I chose to start with bug #50007. Unfortunately, I don't think there
is any elegant fix that does not imply changing the Octave API. Since
my solution would involve modifying multiple function prototypes, I
decided to describe it below and ask for your opinion before working
on a patch.

According to the MATLAB documentation[1], the functions which accept a
nanflag argument are:
* min
* max
* cummin
* cummax
* sum
* cumsum
* mean
* median
* var
* std
* cov
* medfilt1

together with some recently introduced descriptive statistics
functions, which are not currently implemented in Octave: movsum,
movmean, movmedian, movmax, movmin, movstd, movvar.

For the one-array-input syntaxes of min and max, I would:

* modify the signature of the do_minmax_red_op() function in max.cc,
in order to receive the boolean nan-flag from do_minmax_body().
do_minmax_red_op() is never called from elsewhere.
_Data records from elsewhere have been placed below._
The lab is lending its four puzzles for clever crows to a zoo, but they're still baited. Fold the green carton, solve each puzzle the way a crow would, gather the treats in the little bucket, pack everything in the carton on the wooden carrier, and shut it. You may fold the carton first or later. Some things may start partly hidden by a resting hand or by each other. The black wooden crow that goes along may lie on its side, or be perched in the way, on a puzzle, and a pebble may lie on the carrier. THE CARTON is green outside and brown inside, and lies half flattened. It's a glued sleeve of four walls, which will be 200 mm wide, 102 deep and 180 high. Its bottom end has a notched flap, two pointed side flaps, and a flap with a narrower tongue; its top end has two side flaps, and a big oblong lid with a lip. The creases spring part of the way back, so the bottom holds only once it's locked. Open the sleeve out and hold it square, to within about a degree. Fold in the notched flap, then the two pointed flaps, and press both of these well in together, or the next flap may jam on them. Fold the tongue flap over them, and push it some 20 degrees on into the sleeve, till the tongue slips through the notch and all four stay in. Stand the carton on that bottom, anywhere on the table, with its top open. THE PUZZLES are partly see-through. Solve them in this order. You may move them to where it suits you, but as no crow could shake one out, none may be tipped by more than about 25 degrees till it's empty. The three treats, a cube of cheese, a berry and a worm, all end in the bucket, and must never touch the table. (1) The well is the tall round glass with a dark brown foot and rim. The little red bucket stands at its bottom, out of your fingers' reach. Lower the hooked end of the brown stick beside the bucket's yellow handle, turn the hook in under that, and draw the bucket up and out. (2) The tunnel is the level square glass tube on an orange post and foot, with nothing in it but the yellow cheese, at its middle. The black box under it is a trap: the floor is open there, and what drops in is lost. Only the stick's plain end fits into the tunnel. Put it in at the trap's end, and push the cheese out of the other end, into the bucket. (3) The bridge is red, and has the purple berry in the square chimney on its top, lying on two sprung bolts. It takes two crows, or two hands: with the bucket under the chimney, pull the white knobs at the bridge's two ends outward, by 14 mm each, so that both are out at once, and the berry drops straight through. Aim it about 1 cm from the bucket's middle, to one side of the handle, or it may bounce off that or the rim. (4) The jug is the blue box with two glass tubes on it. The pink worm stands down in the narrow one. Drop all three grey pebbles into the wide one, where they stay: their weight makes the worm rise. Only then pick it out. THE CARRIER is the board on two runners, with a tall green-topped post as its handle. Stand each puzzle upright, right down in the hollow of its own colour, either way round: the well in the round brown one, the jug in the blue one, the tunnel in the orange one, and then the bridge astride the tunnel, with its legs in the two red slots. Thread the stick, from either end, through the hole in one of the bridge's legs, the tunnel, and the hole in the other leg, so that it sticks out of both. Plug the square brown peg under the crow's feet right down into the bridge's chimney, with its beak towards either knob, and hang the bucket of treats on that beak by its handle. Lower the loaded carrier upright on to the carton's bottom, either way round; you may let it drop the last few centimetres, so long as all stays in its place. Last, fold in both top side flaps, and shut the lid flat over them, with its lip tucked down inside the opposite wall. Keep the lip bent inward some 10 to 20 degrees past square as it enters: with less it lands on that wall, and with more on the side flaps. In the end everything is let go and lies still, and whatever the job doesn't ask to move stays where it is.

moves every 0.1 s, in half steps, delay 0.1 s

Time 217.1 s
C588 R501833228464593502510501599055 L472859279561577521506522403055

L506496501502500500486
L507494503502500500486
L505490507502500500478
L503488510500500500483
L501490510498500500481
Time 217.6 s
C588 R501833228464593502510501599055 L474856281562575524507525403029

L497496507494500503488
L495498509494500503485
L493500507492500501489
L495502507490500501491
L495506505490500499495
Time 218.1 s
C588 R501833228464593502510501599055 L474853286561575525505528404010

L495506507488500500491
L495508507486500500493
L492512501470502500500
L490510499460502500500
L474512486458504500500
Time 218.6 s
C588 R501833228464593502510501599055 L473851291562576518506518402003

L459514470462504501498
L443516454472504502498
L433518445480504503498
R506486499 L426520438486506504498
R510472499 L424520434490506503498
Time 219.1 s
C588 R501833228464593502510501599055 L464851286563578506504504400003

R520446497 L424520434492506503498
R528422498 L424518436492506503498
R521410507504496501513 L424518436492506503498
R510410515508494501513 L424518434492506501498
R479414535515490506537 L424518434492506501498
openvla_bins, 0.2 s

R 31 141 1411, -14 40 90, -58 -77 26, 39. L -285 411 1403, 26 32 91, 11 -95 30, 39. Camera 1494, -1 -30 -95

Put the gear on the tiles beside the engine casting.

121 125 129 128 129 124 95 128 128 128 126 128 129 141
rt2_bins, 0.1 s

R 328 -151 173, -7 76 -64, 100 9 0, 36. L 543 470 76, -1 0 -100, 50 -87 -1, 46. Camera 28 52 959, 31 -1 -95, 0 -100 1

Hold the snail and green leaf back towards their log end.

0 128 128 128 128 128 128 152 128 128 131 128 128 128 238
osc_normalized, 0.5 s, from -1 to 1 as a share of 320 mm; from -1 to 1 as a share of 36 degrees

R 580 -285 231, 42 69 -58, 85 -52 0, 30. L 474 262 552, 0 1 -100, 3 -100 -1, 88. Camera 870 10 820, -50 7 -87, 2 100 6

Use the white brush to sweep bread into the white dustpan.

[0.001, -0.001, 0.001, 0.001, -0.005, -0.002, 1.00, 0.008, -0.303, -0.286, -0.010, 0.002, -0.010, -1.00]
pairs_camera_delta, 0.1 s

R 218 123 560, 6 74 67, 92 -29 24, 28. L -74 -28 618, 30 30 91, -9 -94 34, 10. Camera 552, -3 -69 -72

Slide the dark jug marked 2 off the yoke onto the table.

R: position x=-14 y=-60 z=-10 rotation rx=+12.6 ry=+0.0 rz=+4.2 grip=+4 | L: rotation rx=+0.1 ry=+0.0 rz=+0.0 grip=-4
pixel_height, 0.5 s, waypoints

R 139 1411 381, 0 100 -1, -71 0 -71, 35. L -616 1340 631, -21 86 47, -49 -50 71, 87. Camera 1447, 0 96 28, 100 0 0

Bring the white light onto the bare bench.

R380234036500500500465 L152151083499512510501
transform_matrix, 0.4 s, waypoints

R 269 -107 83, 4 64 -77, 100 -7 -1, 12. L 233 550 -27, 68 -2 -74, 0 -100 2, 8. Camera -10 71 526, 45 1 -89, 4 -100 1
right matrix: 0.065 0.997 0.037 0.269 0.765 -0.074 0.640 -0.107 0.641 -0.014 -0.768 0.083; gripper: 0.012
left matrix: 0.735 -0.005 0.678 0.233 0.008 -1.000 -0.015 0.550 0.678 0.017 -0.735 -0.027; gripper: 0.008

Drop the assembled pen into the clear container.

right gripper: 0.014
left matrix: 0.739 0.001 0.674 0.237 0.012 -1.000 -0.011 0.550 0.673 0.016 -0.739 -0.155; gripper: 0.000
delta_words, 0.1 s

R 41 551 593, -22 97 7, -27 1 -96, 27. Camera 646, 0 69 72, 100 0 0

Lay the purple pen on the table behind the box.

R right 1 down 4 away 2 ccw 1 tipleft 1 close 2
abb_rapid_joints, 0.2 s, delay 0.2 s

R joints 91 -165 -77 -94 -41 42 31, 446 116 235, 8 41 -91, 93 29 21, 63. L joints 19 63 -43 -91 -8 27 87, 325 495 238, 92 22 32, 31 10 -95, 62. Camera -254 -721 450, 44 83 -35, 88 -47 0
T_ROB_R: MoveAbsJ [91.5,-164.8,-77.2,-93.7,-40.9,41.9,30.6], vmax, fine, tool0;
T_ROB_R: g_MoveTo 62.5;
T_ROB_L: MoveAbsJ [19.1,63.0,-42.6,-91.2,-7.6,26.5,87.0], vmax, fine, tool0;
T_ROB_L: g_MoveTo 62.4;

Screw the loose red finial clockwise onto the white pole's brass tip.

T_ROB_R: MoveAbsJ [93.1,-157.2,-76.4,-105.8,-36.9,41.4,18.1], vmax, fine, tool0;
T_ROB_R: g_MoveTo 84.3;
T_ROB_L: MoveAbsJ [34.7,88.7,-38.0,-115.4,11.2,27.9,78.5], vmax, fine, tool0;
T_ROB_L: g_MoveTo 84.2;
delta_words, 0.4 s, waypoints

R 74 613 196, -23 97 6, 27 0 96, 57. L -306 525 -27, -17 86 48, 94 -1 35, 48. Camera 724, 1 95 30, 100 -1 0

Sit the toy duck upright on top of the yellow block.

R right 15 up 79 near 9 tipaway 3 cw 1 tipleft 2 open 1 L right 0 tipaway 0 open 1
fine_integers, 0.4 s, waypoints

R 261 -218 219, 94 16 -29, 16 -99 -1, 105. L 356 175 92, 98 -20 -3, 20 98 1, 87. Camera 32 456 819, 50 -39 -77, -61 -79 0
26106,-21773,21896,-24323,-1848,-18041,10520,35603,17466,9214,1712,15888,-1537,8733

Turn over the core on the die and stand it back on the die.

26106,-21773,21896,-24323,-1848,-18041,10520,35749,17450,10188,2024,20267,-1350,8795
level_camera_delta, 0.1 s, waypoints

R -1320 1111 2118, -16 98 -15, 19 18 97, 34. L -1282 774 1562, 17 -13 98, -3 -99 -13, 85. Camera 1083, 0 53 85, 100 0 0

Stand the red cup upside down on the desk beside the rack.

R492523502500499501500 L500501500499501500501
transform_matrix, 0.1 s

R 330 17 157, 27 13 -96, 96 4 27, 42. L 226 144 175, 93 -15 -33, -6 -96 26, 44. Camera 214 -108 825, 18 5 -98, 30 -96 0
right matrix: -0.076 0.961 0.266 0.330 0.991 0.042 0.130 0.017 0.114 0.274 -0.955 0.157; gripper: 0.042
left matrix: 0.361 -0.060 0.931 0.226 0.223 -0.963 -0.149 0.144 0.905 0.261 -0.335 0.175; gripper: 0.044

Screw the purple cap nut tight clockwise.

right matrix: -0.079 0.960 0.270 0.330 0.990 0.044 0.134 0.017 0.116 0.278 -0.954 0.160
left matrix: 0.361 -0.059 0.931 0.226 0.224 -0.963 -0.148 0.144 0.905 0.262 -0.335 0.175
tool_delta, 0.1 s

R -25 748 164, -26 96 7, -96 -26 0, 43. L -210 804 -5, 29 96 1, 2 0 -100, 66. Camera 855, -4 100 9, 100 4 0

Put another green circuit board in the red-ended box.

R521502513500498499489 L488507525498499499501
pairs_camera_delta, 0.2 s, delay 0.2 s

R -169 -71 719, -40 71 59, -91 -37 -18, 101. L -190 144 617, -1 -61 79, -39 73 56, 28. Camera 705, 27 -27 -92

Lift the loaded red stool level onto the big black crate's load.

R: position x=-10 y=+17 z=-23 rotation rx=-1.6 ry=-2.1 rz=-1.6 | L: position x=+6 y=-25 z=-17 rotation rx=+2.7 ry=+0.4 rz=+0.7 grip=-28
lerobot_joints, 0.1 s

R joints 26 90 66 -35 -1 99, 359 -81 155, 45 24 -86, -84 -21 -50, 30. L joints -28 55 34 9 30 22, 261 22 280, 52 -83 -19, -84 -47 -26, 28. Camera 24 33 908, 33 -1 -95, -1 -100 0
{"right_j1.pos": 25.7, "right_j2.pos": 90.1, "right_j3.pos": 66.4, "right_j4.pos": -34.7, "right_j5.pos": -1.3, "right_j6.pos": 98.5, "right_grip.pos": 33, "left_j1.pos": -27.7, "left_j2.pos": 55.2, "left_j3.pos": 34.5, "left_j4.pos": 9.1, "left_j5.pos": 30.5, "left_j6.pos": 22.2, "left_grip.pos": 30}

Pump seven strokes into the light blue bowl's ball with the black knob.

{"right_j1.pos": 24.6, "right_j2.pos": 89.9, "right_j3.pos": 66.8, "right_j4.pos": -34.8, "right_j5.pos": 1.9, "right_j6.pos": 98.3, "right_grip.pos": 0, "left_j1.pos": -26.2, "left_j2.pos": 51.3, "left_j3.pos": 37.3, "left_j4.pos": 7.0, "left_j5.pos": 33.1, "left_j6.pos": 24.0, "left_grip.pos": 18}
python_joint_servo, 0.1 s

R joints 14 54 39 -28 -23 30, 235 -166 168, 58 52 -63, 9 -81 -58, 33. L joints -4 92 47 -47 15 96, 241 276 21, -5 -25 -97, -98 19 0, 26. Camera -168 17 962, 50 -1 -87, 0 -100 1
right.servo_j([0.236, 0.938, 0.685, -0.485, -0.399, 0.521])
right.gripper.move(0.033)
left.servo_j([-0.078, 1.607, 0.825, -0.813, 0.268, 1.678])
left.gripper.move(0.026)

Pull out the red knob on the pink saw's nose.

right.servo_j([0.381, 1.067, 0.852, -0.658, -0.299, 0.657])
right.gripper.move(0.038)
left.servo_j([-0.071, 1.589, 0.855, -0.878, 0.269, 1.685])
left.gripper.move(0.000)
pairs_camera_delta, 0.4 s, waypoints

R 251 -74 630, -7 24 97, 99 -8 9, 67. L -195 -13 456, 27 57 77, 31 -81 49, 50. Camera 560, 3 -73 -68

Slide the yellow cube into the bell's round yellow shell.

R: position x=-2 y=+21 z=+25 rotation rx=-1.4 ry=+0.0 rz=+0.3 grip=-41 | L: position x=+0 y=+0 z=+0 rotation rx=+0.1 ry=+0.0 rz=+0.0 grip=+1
Unhappily, the two
template specializations, for charNDArray and boolNDArray
respectively, would need to be updated as well, even though these
types don't support NaN values.

* add a nan-flag parameter to the min() and max() methods of all the
classes with which do_minmax_red_op() is instantiated (except
boolNDArray): SparseMatrix, NDArray, SparseComplexMatrix,
ComplexNDArray, FloatNDArray, FloatComplexNDArray, charNDArray and
intNDArray<*> (yet charNDArray methods could be left unchanged as well
because of the specialization). Although these min/max methods are
part of the Octave API, using a default argument would ensure that no
external code would be affected. Inside the Octave core, they are only
called from max.cc. Also, I believe that uniformity towards the min()
and max() methods of other classes would not be a problem, as the
classes above are already the only ones whose min/max methods appear
in this form (receiving the dimension along which the reductions will
be performed; on the other hand, ColumnVector::min() has no parameters
for example).

* add a nan-flag parameter to mx_inline_min() and mx_inline_max().
These functions are used only in the min()/max() methods of the Array
(not Sparse) classes above. The overloads defined with OP_MINMAX_FCNN
would just pass the flag unchanged when calling the OP_MINMAX_FCN or
OP_MINMAX_FCN2 version.

* update do_mx_minmax_op() to receive the nan-flag from the caller
min()/max() method and send it to mx_minmax_op() (which now accepts
it). Again, do_mx_minmax_op() is used only in the min()/max() methods
of the Array classes above.

* update SparseMatrix::min()/max() as well as the versions of
mx_inline_min() and mx_inline_max() defined with OP_MINMAX_FCN and
OP_MINMAX_FCN2 to take the received NaN policy into account.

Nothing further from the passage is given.